En 2013, fui invitado a participar en un evento llamado Alerta Democrática, donde nos reunimos líderes y lideresas diversas de todos los sectores de la sociedad, para generar una gran mesa de diálogo y construir escenarios sobre el futuro de la democracia en América Latina en los próximos 15 años. Nosotros construimos dos escenarios muy positivos y dos muy negativos. Uno de los negativos era poco esperanzador, y lo bautizamos Democracia en agonía. En este escenario, la democracia fue secuestrada completamente por grupos que eliminaron varios derechos, no sólo individuales, sino civiles y, sobre todo, sociales. Pienso que estos cuatro escenarios están presentes hoy en Brasil. Hay una democracia de movimientos sociales organizados y personas que salen a las calles. Por ejemplo, cuando Marielle fue asesinada, fue lindo ver la movilización espontánea. Las personas llenaron las calles, lo que hizo que la prensa tradicional moviera su agenda porque, inicialmente, había destinado apenas un pequeño espacio a esta noticia.
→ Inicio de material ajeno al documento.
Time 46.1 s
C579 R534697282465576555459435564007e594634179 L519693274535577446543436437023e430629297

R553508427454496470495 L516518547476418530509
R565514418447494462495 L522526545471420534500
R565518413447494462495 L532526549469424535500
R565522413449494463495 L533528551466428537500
Cuando los medios de comunicación vieron que las personas fueron a las calles y que todo Brasil se conmovió, tuvieron que cambiar su agenda de coberturas. Eso es una democracia en movilización positiva. Pero, al mismo tiempo, tenemos a las organizaciones criminales que mataron a la propia Marielle.

El grupo que gobierna Brasil, conjuntamente con Michel Temer [1] , es una organización criminal de cleptócratas. Tenemos una justicia que no actúa con justicia, que opera para garantizar solo los derechos de la élite. Por eso, creo que Brasil tiene esos escenarios dibujados ahí dentro, y debemos definir el escenario que se va a imponer. Todo va a depender de las elecciones de este año [2].

Lo que se ha visto hasta ahora es una disputa entre la clase media, pero al mismo tiempo, lo que estamos viendo con las protestas contra la prisión de Lula [3] , es que la población más pobre se está movilizando. Hay una reacción, y yo quiero creer que eso se reflejará en octubre, cuando se lleven a cabo las próximas elecciones presidenciales, y que así, vayamos a retomar nuestra democracia.

Al final de la entrevista, Jean recitó la primera parte de la canción E vamos à Luta (Y vamos a la lucha), de Gonzaguinha, muy significativa para el momento actual de su país.

“Eu acredito é na rapaziada
Que segue em frente e segura o rojão
Eu ponho fé é na fé da moçada
Que não foge da fera e enfrenta o leão
Eu vou à luta com essa juventude
Que não corre da raia a troco de nada
Eu vou no bloco dessa mocidade
Que não tá na saudade e constrói
A manhã desejada”

“ Yo creo es en los muchachos
Que sigue adelante y sostienen el cohete
Yo pongo fe en la fe de la mozada
Que no huye de la fiera y se enfrenta al león
Yo voy a la lucha con esa juventud
Que no corre de la raya a cambio de nada
Yo voy en el bloque de esa mocedad
Que no está en la nostalgia y construye
La mañana deseada “
(Traducción libre)

[1] Michel Temer es el actual Presidente de la República de Brasil. Él era el Vice-Presidente del Dilma Rousseff y participó de golpe parlamentario que destituyó a Dilma de la Presidencia.
[2] La próxima elección para Presidente de la República de Brasil serán realizadas el 07 de octubre de este año.
[3] Lula enfrentó un juicio por corrupción y tuvo orden de prisión el 05 de abril de este año. Es importante notar que su juicio fue muy criticado y algunos lo han definido como una persecución política, porque no ha respetado el debido proceso legal y por la parcialidad del juez a cargo.